Project

General

Profile

Site Coverage Comparison

Command examples:

atav.sh --site-coverage-comparison --sample PATH_TO_SAMPLE_FILE --gene-boundary PATH_TO_GENE_BOUNDARY_FILE --min-coverage 10 --out PATH_TO_OUTPUT

Command options:

--site-coverage-comparison: trigger coverage comparison analysis.

--site-max-percent-cov-difference: Include this option to set user defined cutoff value between 0 and 1 for maximum average coverage difference between case and control groups. if no user option is specified, ATAV will use the automated cutoff value for the absolute mean coverage difference instead.

abs(case#/total#/(#sites_in_region) - ctrl#/total#/(#sites_in_region)) < cutoff

case# and ctrl# is sum of all qualified samples (passed your --min-coverage cutoff) on one site
total# is total samples#
#sites_in_region is 1

Output:

site.summary.csv: This file outputs the summary coverage information for each site for case control groups separately.

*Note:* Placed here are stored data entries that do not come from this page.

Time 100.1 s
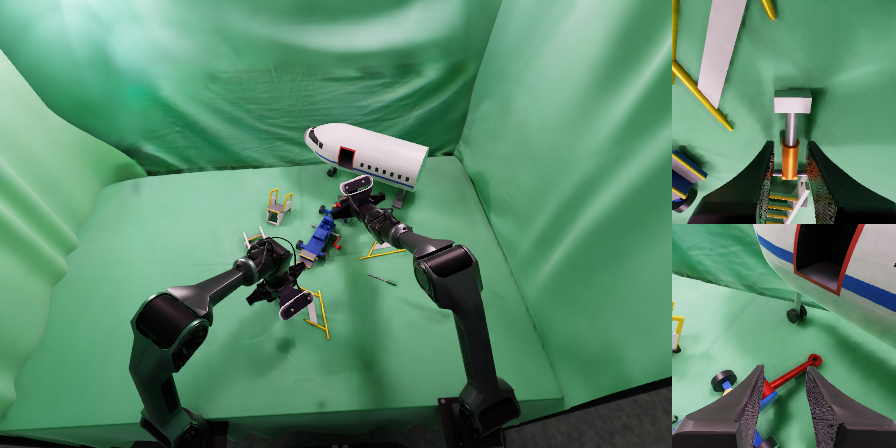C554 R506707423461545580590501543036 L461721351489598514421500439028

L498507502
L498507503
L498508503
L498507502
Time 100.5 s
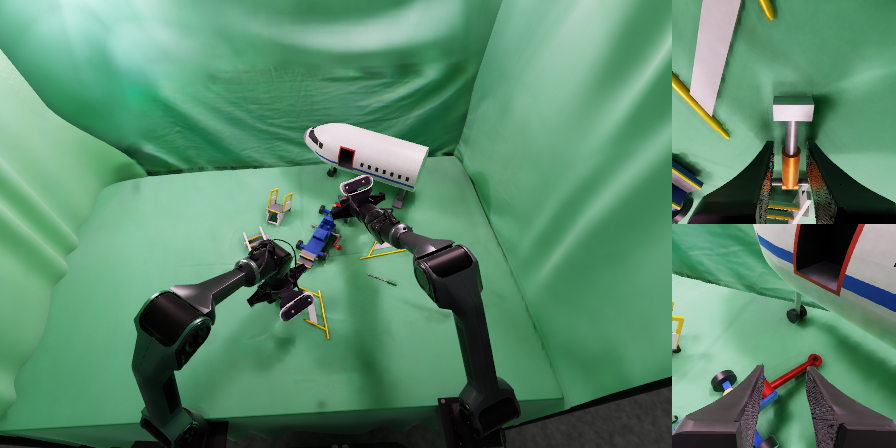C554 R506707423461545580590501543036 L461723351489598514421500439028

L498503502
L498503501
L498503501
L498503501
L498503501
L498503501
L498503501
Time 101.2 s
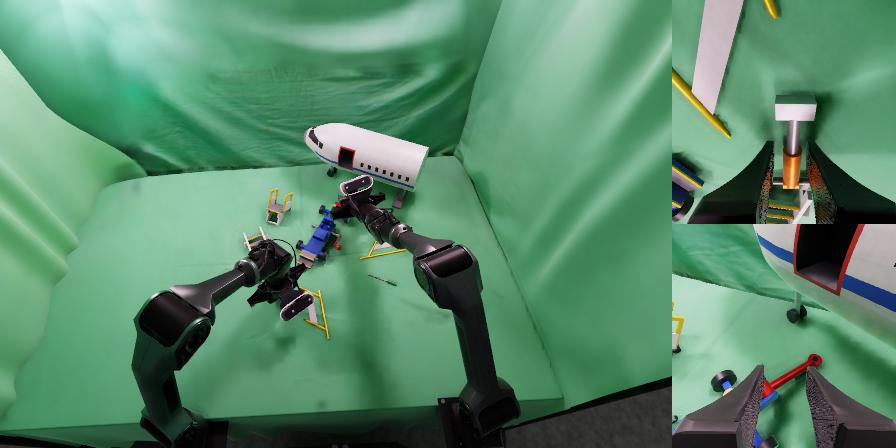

  • Gene: The gene name the site is associated with.
  • Chr: The chromosome the site is located.
  • Pos:Site location within the chromosome(1-based).
  • Site coverage: Total number of samples with sufficient coverage.
  • Site coverage Case: Total number of case samples with sufficient coverage.
  • Site coverage Control: Total number of control samples with sufficient coverage.

site.clean.txt: a 'cleaned'/'filtered' version of gene boundary file that can be used to run Collapsing analysis.

Note: This cleaned gene boundary file excluded sites that have more than a minimum coverage difference (either user specified or automatically calculated) between the cases and controls.

coverage.summary.csv and coverage.summary.clean.csv are the same as the one in Coverage Comparison.

sample.summary.csv and coverage.details.csv are the same as the one in Coverage Summary.

Note:

If a gene appears multiple times on different chromosomes, only the first appearance will be analyzed at the moment. This means genes that are in the pseudoautosomal region on the X and Y will only have their X chr data analyzed at the moment. This problem will eventually be resolved by combining the data for both genes into one analysis.